Even though Mom drank it by the gallon, Papi introduced me to “dirty bean water”. I felt more like a 10 year old scientist than a barista though, considering the Cafe con Leche recipe was:
1) Microwave milk
2) Test temperature by dipping finger into milk
3) Lick finger
4) Eyeball the instant coffee (too much and it will taste bad)
5) Sugar + sugar + sugar to the point you have a small ant hill floating on top of the milk
6) Stir, drink, run out the door
Talk about a gateway drug. But it was the start of a long and romantic lifetime of drinking Sweet Brown. My parents got me a mini espresso machine for my dorm – shot glasses double as espresso cups. I loved making coffee for friends, coffee dates, the steam floating above the mug on a cold morning. It’s soothing as it is smooth.
Then I moved to Peru – coffee became a haven. Baristas doubled as Spanish teachers with interesting stories, cafes as an office space. Now, Argentinean cafe’s are an escape from the office and a place for contemplation: more of a temple.
Since that first mess of a microwave experiment to the cup I have right now, every sip produces a new version of me. There is a marginal change, growth or otherwise, that I can’t feel. But when I look back, the cumulative change is irrefutable.

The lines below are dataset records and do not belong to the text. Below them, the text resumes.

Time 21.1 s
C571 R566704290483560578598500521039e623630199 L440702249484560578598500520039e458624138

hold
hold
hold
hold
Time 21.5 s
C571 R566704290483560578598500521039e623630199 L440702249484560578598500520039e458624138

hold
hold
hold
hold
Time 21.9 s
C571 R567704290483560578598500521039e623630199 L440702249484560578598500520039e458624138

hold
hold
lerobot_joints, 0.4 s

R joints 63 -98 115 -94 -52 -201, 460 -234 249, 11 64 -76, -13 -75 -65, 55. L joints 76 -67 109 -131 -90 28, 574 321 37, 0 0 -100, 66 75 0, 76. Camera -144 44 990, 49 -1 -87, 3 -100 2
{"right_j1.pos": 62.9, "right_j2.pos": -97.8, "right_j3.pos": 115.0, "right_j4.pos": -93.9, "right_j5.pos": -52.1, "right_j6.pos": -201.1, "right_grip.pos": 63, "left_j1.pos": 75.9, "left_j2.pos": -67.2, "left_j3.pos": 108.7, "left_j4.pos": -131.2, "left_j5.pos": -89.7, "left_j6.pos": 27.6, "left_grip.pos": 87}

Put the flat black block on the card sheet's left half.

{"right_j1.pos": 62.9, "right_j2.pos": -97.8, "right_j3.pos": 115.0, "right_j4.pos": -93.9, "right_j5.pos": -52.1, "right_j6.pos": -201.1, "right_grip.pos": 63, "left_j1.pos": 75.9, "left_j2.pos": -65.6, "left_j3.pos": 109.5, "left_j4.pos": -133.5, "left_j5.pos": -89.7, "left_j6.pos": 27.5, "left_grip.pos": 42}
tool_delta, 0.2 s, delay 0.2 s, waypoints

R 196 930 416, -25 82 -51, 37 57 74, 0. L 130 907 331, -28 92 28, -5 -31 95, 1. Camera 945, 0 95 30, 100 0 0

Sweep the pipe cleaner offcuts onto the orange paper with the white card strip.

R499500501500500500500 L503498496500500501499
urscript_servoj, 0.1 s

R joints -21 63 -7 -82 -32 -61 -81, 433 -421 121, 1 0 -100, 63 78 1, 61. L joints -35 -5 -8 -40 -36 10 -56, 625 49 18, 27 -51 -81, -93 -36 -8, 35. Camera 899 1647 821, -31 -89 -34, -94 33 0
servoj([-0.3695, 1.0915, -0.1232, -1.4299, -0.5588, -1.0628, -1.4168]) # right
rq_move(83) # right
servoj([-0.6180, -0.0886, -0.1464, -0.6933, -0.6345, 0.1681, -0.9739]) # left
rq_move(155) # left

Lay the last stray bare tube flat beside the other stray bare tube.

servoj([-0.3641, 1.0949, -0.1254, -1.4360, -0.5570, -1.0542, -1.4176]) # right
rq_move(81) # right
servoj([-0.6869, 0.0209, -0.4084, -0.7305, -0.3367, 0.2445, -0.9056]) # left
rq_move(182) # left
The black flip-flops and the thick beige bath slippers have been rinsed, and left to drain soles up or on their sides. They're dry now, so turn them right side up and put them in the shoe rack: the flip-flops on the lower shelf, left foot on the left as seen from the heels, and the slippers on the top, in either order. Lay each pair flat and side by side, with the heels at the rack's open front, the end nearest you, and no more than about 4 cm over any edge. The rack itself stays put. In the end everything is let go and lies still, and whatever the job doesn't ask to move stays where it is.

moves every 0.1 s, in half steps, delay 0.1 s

So, I want to record it. I have been, but this will be more deliberate. But I know myself too well; to do something every day, I have to be responsible to someone else. That’s where you come in. These are my thoughts and genuine ideas. They will change over time, as I have. But the coffee will be there, each day. A new Sip will be as well.
Thank you for reading and welcome to this project. My only hope is that you, specifically you, get something positive from this.
Just read all of these you’ve written so far–I love reading your thoughts!! Definitely won’t be able to keep you accountable every day, but will thoroughly enjoy them when I can. Much love my friend!